A Long Shadow
Somaliland Independence
Amina Osman knew the casserole was a mistake the moment she pulled it from the oven. Too much cumin, not enough salt, and the pasta had gone soft in a way that would make any self-respecting Somali weep. But Hassan had insisted they bring something, and now here they stood on their new neighbor’s porch, Amina holding the dish like an offering to an unpredictable god.
“You’re overthinking it,” Hassan said. He pressed the doorbell with the easy confidence of a man who had never overthought anything in his life. His accent, that crisp Birmingham cadence he’d never lost despite fifteen years in Minneapolis, made even mundane observations sound authoritative.
“I am not overthinking. I am thinking the appropriate amount.”
The door opened before Hassan could respond. The man who appeared was perhaps sixty, with silver hair and deep-set eyes that crinkled when he smiled. He wore a cardigan over a rumpled shirt, and behind him Amina could see stacks of boxes still waiting to be unpacked.
“You must be the Osmans,” he said. “David Levi. Please, come in.”
The living room was chaos. Moving boxes formed small mountain ranges across the hardwood floors, and a single armchair sat marooned in the center like a life raft. David cleared newspapers from a loveseat and gestured for them to sit.
“Forgive the mess. I’m still finding my way around. Thirty years in St. Paul, and now I’m learning a whole new city at my age.”
“It’s no trouble,” Hassan said. “We brought you something. My wife’s specialty.”
Amina handed over the casserole, watching David’s face for any flicker of judgment. “It’s pasta with lamb and spices. A family recipe.”

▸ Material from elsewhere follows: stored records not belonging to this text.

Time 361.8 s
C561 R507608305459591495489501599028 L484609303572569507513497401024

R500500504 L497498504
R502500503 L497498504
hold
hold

“It smells wonderful.” David set it on a box marked KITCHEN and turned back to them. “I have to admit, I wasn’t sure what to expect from this neighborhood. But everyone’s been so welcoming.”
“Where did you move from, before St. Paul?” Amina asked.
“Originally? Roma. A long time ago now.”
The word unlocked something in Amina’s chest. Roma. She could picture it, the ochre buildings and the Tiber winding through the ancient city, though she had never been. But she had grown up hearing Italian in the streets of pre-independence Mogadishu, had learned it before she learned English, had carried it with her across oceans like a secret inheritance.
“Roma,” she repeated, and then, switching languages as easily as changing keys on a piano: “Che bella città. Sono cresciuta parlando italiano, in Somalia. I miei nonni lo parlavano sempre.”
David’s smile became apologetic. “I’m so sorry. I don’t actually speak Italian. My family left when I was very young. We went to London first, then eventually here.”
Amina felt the heat rise to her cheeks. Of course. Of course he didn’t speak it. She had assumed, and assumptions were the luxury of the careless.
“My apologies,” Hassan said smoothly, his hand finding Amina’s knee beneath the coffee table. “My wife sometimes forgets that not everyone had her education. The Italians were very thorough in the south.”
“And the British were very thorough in not being thorough,” Amina added, recovering enough to smile. “My husband speaks three words of Somali and thinks ‘please’ and ‘thank you’ count as two of them.”
David laughed, a warm sound that filled the cluttered room. “My grandmother used to say the same thing about my grandfather’s Yiddish. Some things are universal, I suppose.”
They talked for an hour, about the neighborhood and the weather and the particular challenges of Minnesota winters. As they prepared to leave, Hassan paused at the door.
“We go to church on Sundays, over at Bethel. You’d be welcome to join us sometime.”
“That’s very kind.” David’s expression was gentle. “But I’m Jewish. We have our own services, at the synagogue on Lake Street.”
“Of course,” Hassan said, unperturbed. “I should have asked.”
“But listen.” David leaned against the doorframe. “Do you watch football? Real football, I mean. The Premier League streams early on Sundays. I’ve got no one to watch with anymore, since my wife passed.”
Hassan’s face lit up. “Villa or City?”
“Arsenal, I’m afraid.”
“A tragedy. But I suppose I can overlook it.”
They shook hands, and something settled between them, some understanding that needed no translation.
Walking home, Amina watched her husband’s easy stride and felt a small, cold thing stir beneath her ribs. For twenty years she had been the bridge between Hassan and the world, the one who spoke to doctors and landlords and neighbors, who translated not just languages but cultures, who made the incomprehensible comprehensible. She thought of the maps in her mind, the sharp line that once divided the British North from the Italian South, a line she thought they had erased when they married. And now here was David Levi, who didn’t need translating at all.
Hassan was already talking about next Sunday, about getting up early to watch the match.
She said nothing. She held his hand and smiled and told herself the feeling would pass.